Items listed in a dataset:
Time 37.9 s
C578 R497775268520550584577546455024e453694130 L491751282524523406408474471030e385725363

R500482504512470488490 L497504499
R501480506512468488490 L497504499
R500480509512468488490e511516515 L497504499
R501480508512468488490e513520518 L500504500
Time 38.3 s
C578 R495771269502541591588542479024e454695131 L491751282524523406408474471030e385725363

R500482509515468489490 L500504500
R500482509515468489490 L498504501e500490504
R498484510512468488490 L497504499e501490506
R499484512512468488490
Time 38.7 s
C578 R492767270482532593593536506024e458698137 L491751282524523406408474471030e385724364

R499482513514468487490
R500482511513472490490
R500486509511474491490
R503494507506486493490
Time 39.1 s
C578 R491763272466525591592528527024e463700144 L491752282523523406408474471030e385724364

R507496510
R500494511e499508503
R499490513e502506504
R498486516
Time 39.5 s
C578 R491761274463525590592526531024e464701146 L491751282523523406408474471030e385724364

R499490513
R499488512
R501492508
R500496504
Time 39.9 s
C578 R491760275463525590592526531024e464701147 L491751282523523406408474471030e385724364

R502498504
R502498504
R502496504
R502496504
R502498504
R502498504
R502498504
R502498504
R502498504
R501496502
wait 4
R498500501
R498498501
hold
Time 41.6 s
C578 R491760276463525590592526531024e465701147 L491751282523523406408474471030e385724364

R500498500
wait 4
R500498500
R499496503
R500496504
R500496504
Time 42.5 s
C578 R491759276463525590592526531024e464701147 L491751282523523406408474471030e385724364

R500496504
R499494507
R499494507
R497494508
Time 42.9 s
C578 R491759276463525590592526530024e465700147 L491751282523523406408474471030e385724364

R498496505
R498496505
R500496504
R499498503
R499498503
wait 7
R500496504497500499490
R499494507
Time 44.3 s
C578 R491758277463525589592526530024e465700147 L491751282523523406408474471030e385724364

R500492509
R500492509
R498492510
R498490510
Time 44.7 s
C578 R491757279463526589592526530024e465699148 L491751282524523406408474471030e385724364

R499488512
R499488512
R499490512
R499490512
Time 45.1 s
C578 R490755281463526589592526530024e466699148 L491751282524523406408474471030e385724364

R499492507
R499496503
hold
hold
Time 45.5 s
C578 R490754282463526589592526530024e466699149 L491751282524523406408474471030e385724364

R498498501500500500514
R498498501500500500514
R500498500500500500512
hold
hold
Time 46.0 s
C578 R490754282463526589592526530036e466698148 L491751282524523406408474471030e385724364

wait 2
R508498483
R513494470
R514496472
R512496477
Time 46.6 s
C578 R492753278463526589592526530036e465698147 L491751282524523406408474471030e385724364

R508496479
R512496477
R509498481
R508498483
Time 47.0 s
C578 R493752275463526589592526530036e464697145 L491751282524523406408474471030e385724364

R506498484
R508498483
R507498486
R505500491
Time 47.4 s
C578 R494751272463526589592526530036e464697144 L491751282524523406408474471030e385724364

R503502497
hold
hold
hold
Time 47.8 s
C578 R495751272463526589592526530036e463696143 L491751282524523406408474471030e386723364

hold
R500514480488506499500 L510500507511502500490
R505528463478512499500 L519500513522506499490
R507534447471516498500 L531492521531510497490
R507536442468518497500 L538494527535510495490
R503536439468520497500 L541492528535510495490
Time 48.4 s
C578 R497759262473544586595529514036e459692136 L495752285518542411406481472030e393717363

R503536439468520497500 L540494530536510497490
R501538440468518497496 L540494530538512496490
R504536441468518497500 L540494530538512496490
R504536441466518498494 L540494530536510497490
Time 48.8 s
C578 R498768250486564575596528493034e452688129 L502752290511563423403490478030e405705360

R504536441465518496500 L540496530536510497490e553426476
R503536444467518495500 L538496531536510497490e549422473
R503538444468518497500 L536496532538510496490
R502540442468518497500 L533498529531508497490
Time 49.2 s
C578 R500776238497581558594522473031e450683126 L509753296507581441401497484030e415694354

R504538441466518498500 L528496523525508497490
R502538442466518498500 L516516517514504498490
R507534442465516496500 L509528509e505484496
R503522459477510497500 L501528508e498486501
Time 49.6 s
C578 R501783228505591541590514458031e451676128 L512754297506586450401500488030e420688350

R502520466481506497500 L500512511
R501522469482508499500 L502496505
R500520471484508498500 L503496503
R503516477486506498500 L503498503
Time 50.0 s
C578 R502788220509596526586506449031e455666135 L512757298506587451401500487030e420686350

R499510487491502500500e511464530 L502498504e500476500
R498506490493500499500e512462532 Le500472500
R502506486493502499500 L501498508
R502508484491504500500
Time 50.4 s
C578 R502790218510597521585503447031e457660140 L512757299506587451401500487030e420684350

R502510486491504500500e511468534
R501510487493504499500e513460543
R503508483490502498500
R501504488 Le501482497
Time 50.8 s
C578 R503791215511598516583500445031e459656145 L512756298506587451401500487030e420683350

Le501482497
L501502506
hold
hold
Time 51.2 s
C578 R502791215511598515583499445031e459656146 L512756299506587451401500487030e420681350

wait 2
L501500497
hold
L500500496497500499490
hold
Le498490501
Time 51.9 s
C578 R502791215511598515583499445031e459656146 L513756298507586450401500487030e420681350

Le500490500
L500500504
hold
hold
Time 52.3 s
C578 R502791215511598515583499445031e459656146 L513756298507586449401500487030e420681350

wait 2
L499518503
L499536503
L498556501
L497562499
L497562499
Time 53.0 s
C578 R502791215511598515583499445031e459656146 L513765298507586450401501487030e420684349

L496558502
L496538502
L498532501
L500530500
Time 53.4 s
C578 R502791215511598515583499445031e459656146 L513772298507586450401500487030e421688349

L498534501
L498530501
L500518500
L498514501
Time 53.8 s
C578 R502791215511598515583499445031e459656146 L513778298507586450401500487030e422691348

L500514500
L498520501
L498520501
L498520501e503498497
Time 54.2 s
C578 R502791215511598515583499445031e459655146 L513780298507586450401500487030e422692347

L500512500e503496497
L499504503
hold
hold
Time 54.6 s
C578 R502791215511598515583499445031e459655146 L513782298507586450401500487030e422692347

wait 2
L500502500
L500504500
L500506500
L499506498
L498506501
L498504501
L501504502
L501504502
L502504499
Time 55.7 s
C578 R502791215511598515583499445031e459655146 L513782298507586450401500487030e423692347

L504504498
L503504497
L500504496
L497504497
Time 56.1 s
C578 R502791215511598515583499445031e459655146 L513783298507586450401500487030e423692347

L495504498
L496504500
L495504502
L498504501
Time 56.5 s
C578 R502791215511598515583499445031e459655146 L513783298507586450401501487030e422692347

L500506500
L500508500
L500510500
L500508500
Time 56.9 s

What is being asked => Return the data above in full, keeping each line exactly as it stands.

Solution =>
Time 37.9 s
C578 R497775268520550584577546455024e453694130 L491751282524523406408474471030e385725363

R500482504512470488490 L497504499
R501480506512468488490 L497504499
R500480509512468488490e511516515 L497504499
R501480508512468488490e513520518 L500504500
Time 38.3 s
C578 R495771269502541591588542479024e454695131 L491751282524523406408474471030e385725363

R500482509515468489490 L500504500
R500482509515468489490 L498504501e500490504
R498484510512468488490 L497504499e501490506
R499484512512468488490
Time 38.7 s
C578 R492767270482532593593536506024e458698137 L491751282524523406408474471030e385724364

R499482513514468487490
R500482511513472490490
R500486509511474491490
R503494507506486493490
Time 39.1 s
C578 R491763272466525591592528527024e463700144 L491752282523523406408474471030e385724364

R507496510
R500494511e499508503
R499490513e502506504
R498486516
Time 39.5 s
C578 R491761274463525590592526531024e464701146 L491751282523523406408474471030e385724364

R499490513
R499488512
R501492508
R500496504
Time 39.9 s
C578 R491760275463525590592526531024e464701147 L491751282523523406408474471030e385724364

R502498504
R502498504
R502496504
R502496504
R502498504
R502498504
R502498504
R502498504
R502498504
R501496502
wait 4
R498500501
R498498501
hold
Time 41.6 s
C578 R491760276463525590592526531024e465701147 L491751282523523406408474471030e385724364

R500498500
wait 4
R500498500
R499496503
R500496504
R500496504
Time 42.5 s
C578 R491759276463525590592526531024e464701147 L491751282523523406408474471030e385724364

R500496504
R499494507
R499494507
R497494508
Time 42.9 s
C578 R491759276463525590592526530024e465700147 L491751282523523406408474471030e385724364

R498496505
R498496505
R500496504
R499498503
R499498503
wait 7
R500496504497500499490
R499494507
Time 44.3 s
C578 R491758277463525589592526530024e465700147 L491751282523523406408474471030e385724364

R500492509
R500492509
R498492510
R498490510
Time 44.7 s
C578 R491757279463526589592526530024e465699148 L491751282524523406408474471030e385724364

R499488512
R499488512
R499490512
R499490512
Time 45.1 s
C578 R490755281463526589592526530024e466699148 L491751282524523406408474471030e385724364

R499492507
R499496503
hold
hold
Time 45.5 s
C578 R490754282463526589592526530024e466699149 L491751282524523406408474471030e385724364

R498498501500500500514
R498498501500500500514
R500498500500500500512
hold
hold
Time 46.0 s
C578 R490754282463526589592526530036e466698148 L491751282524523406408474471030e385724364

wait 2
R508498483
R513494470
R514496472
R512496477
Time 46.6 s
C578 R492753278463526589592526530036e465698147 L491751282524523406408474471030e385724364

R508496479
R512496477
R509498481
R508498483
Time 47.0 s
C578 R493752275463526589592526530036e464697145 L491751282524523406408474471030e385724364

R506498484
R508498483
R507498486
R505500491
Time 47.4 s
C578 R494751272463526589592526530036e464697144 L491751282524523406408474471030e385724364

R503502497
hold
hold
hold
Time 47.8 s
C578 R495751272463526589592526530036e463696143 L491751282524523406408474471030e386723364

hold
R500514480488506499500 L510500507511502500490
R505528463478512499500 L519500513522506499490
R507534447471516498500 L531492521531510497490
R507536442468518497500 L538494527535510495490
R503536439468520497500 L541492528535510495490
Time 48.4 s
C578 R497759262473544586595529514036e459692136 L495752285518542411406481472030e393717363

R503536439468520497500 L540494530536510497490
R501538440468518497496 L540494530538512496490
R504536441468518497500 L540494530538512496490
R504536441466518498494 L540494530536510497490
Time 48.8 s
C578 R498768250486564575596528493034e452688129 L502752290511563423403490478030e405705360

R504536441465518496500 L540496530536510497490e553426476
R503536444467518495500 L538496531536510497490e549422473
R503538444468518497500 L536496532538510496490
R502540442468518497500 L533498529531508497490
Time 49.2 s
C578 R500776238497581558594522473031e450683126 L509753296507581441401497484030e415694354

R504538441466518498500 L528496523525508497490
R502538442466518498500 L516516517514504498490
R507534442465516496500 L509528509e505484496
R503522459477510497500 L501528508e498486501
Time 49.6 s
C578 R501783228505591541590514458031e451676128 L512754297506586450401500488030e420688350

R502520466481506497500 L500512511
R501522469482508499500 L502496505
R500520471484508498500 L503496503
R503516477486506498500 L503498503
Time 50.0 s
C578 R502788220509596526586506449031e455666135 L512757298506587451401500487030e420686350

R499510487491502500500e511464530 L502498504e500476500
R498506490493500499500e512462532 Le500472500
R502506486493502499500 L501498508
R502508484491504500500
Time 50.4 s
C578 R502790218510597521585503447031e457660140 L512757299506587451401500487030e420684350

R502510486491504500500e511468534
R501510487493504499500e513460543
R503508483490502498500
R501504488 Le501482497
Time 50.8 s
C578 R503791215511598516583500445031e459656145 L512756298506587451401500487030e420683350

Le501482497
L501502506
hold
hold
Time 51.2 s
C578 R502791215511598515583499445031e459656146 L512756299506587451401500487030e420681350

wait 2
L501500497
hold
L500500496497500499490
hold
Le498490501
Time 51.9 s
C578 R502791215511598515583499445031e459656146 L513756298507586450401500487030e420681350

Le500490500
L500500504
hold
hold
Time 52.3 s
C578 R502791215511598515583499445031e459656146 L513756298507586449401500487030e420681350

wait 2
L499518503
L499536503
L498556501
L497562499
L497562499
Time 53.0 s
C578 R502791215511598515583499445031e459656146 L513765298507586450401501487030e420684349

L496558502
L496538502
L498532501
L500530500
Time 53.4 s
C578 R502791215511598515583499445031e459656146 L513772298507586450401500487030e421688349

L498534501
L498530501
L500518500
L498514501
Time 53.8 s
C578 R502791215511598515583499445031e459656146 L513778298507586450401500487030e422691348

L500514500
L498520501
L498520501
L498520501e503498497
Time 54.2 s
C578 R502791215511598515583499445031e459655146 L513780298507586450401500487030e422692347

L500512500e503496497
L499504503
hold
hold
Time 54.6 s
C578 R502791215511598515583499445031e459655146 L513782298507586450401500487030e422692347

wait 2
L500502500
L500504500
L500506500
L499506498
L498506501
L498504501
L501504502
L501504502
L502504499
Time 55.7 s
C578 R502791215511598515583499445031e459655146 L513782298507586450401500487030e423692347

L504504498
L503504497
L500504496
L497504497
Time 56.1 s
C578 R502791215511598515583499445031e459655146 L513783298507586450401500487030e423692347

L495504498
L496504500
L495504502
L498504501
Time 56.5 s
C578 R502791215511598515583499445031e459655146 L513783298507586450401501487030e422692347

L500506500
L500508500
L500510500
L500508500
Time 56.9 s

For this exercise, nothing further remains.